Merupakan potongan jahe yang kemudian dikeringkan. Jenis ini sangat populer di pasar tradisional.

 Awetan jahe

Merupakan hasil pengolahan tradisional dari jahe segar, terutama jahe muda. Yang paling sering ditemui di pasaran adalah acar, asinan, sirup, dan kristal jahe. Jenis ini disukai konsumen dari daerah Asia dan Australia.

 Bubuk jahe

Merupakan hasil pengolahan lebih lanjut dari jahe menggunakan teknologi industri. Bubuk jahe diperlukan untuk keperluan farmasi, minuman, alkohol dan jamu. Biasanya menggunakan bahan baku jahe kering.

 Oleoresin jahe

Adalah hasil pengolahan lebih lanjut dari tepung jahe. Bentuknya berupa cairan cokelat dengan kandungan minyak asiri 15 hingga 35%.

 Habitat

Jahe tumbuh subur di ketinggian 0 hingga 1500 meter di atas permukaan laut, kecuali jenis jahe gajah di ketinggian 500 hingga 950 meter.
Untuk bisa berproduksi optimal, dibutuhkan curah hujan 2500 hingga 3000 mm per tahun, kelembapan 80% dan tanah lembab dengan PH 5,5 hingga 7,0 dan unsur hara tinggi. Tanah yang digunakan untuk penanaman jahe tidak boleh tergenang.

 Varietas

Terdapat tiga jenis jahe yang populer di pasaran, yaitu:

 Jahe gajah/jahe badak

Merupakan jahe yang paling disukai di pasaran internasional. Bentuknya besar gemuk dan rasanya tidak terlalu pedas. Daging rimpang berwarna kuning hingga putih.

 Jahe kuning

Merupakan jahe yang banyak dipakai sebagai bumbu masakan, terutama untuk konsumsi lokal. Rasa dan aromanya cukup tajam. Ukuran rimpang sedang dengan warna kuning.

 Jahe merah

Jahe jenis ini memiliki kandungan minyak asiri tinggi dan rasa paling pedas, sehingga cocok untuk bahan dasar farmasi dan jamu.
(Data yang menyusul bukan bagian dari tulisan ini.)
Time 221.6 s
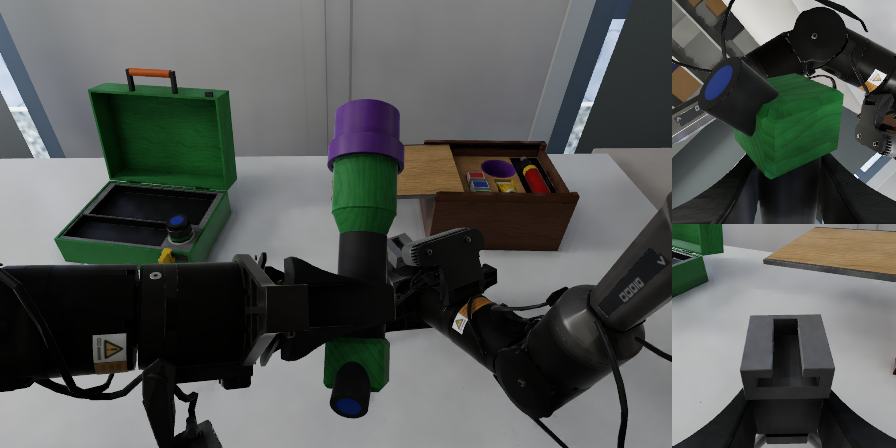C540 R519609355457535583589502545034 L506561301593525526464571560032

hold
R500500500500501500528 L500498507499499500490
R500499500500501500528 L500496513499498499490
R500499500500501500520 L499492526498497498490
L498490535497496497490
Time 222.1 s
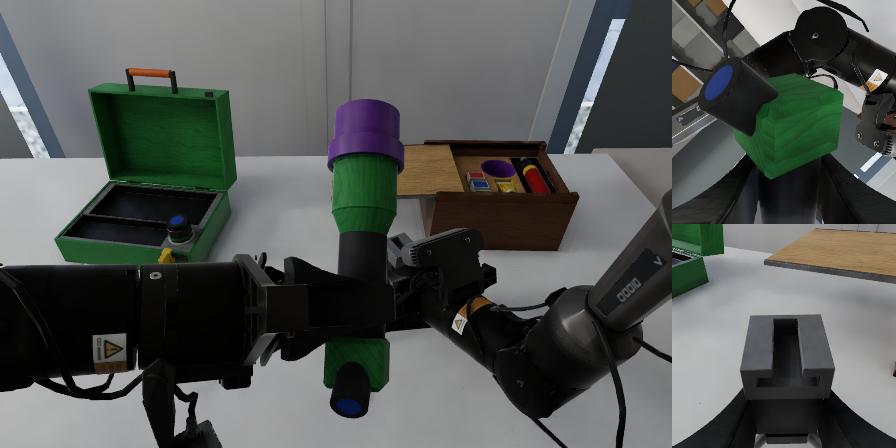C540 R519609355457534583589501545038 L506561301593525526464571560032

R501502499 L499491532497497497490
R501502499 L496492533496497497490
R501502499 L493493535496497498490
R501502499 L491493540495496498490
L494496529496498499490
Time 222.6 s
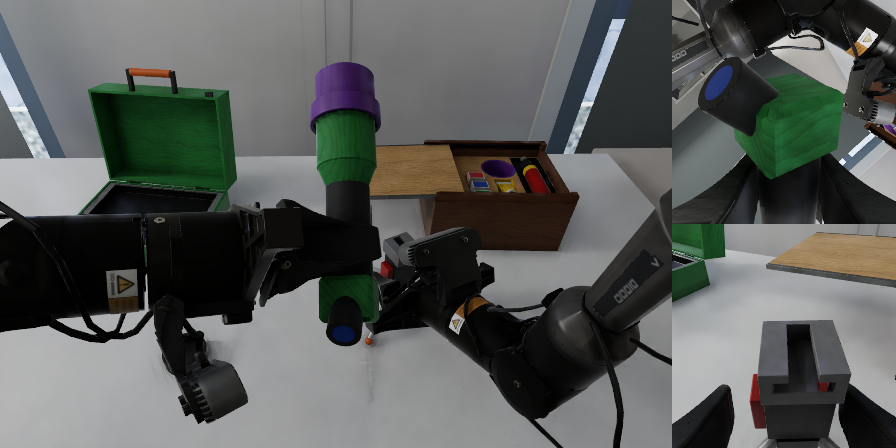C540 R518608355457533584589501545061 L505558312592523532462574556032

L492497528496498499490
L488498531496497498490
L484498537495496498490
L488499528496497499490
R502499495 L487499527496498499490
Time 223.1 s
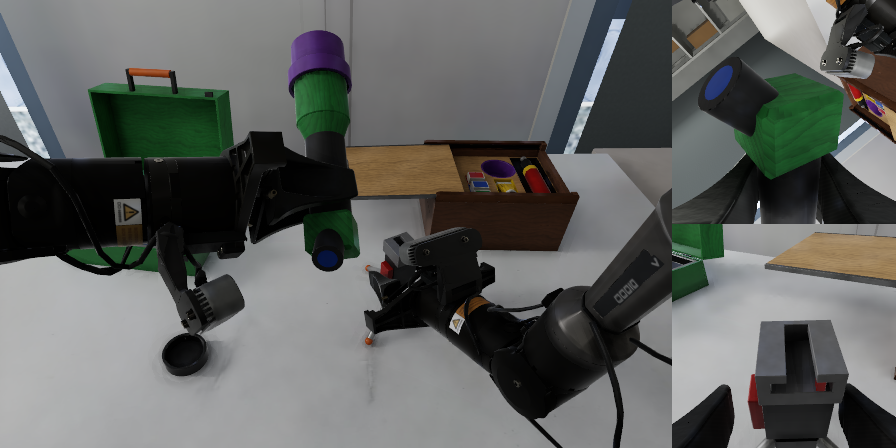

Ukuran rimpangnya paling kecil dengan warna merah. Dengan serat lebih besar dibanding jahe biasa.

Produk jahe

Di masyarakat barat, ginger ale merupakan produk yang digemari. Sementara Jepang dan Tiongkok sangat menyukai asinan jahe. Sirup jahe disenangi masyarakat Tiongkok, Eropa dan Jepang.
Di Indonesia, sekoteng, bandrek, dan wedang jahe merupakan minuman yang digemari karena mampu memberikan rasa hangat di malam hari, terutama di daerah pegunungan.

 Referensi

  • Harmono, STP dan Drs Agus Andoko, Budidaya dan Peluang Bisnis Jahe, Penerbit Agromedia Pustaka, 2005.
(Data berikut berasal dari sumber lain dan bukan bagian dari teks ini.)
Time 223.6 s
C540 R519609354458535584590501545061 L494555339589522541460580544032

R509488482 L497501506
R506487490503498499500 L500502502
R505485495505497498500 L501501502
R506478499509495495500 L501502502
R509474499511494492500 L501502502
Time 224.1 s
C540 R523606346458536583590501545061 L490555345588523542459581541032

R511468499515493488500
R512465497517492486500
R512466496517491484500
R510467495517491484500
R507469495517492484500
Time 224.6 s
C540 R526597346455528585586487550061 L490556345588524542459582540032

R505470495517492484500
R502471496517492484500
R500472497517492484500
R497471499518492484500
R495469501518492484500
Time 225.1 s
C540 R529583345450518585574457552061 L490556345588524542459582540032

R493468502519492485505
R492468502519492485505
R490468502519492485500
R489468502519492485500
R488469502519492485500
http://id.wikipedia.org/wiki/Jahe       







1 komentar:

  1. Kami menjual minyak atsiri/ Essensial Oil murni tanpa campuran sebagai parfume, aroma terapi, dll. Tersedia:

    Minyak Adas (Feuniculli Oil)

    Minyak Akar Wangi (Vetiver Oil)

    Minyak Akasia (Cassia Oil)

    Minyak Anis (Anise Oil)

    Minyak Bangle (Zingiber purpureum Oil)

    Minyak Bergamot (Bergamot Oil)

    Minyak Bulus

    Minyak Bunga Cengkeh (Clove Bud Oil)

    Minyak Bunga Matahari

    Minyak Cabe Biasa (Hot Chili Oil)

    Minyak Cendana Kupang (Kupang Sandalwood Oil)
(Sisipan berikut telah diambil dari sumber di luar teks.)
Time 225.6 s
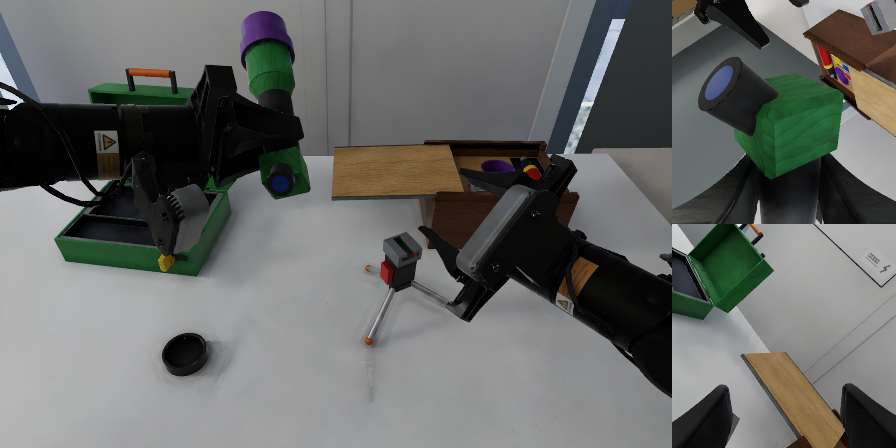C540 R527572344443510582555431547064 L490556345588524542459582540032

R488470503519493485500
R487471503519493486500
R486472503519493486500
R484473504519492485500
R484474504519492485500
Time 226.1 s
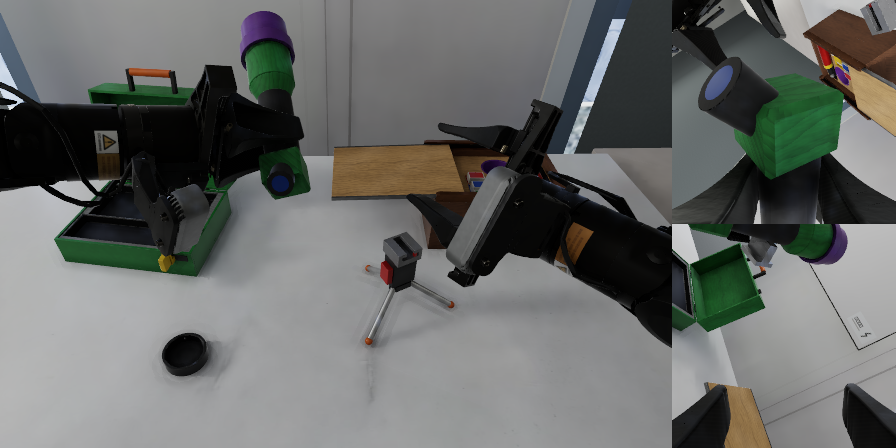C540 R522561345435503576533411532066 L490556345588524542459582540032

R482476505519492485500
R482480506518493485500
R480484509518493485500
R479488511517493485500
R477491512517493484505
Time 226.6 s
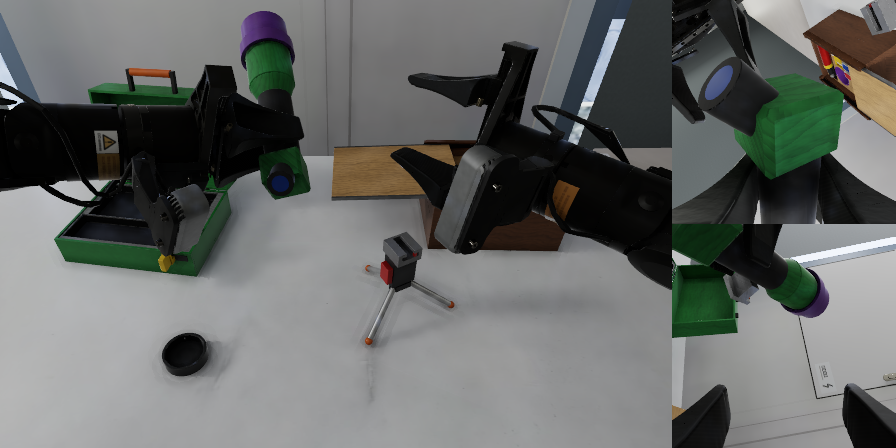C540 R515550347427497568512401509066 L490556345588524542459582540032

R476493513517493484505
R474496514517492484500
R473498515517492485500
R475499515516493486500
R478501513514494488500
    Minyak Cendana Papua (Papua Sandalwood Armyris)

    Minyak Citrus (Citrus Oil)

    Minyak Coklat (Cacao Oil)

    Minyak Daun Cengkeh (Clove Leaf Oil)

    Minyak Daun Jeruk Purut (Kaffir Lime Oil)

    Minyak Dlingu (Calamus Oil)

    Minyak Eucaliptus

    Minyak Floral (Floral Oil)

    Minyak Gagang Cengkeh (Clove Stem Oil)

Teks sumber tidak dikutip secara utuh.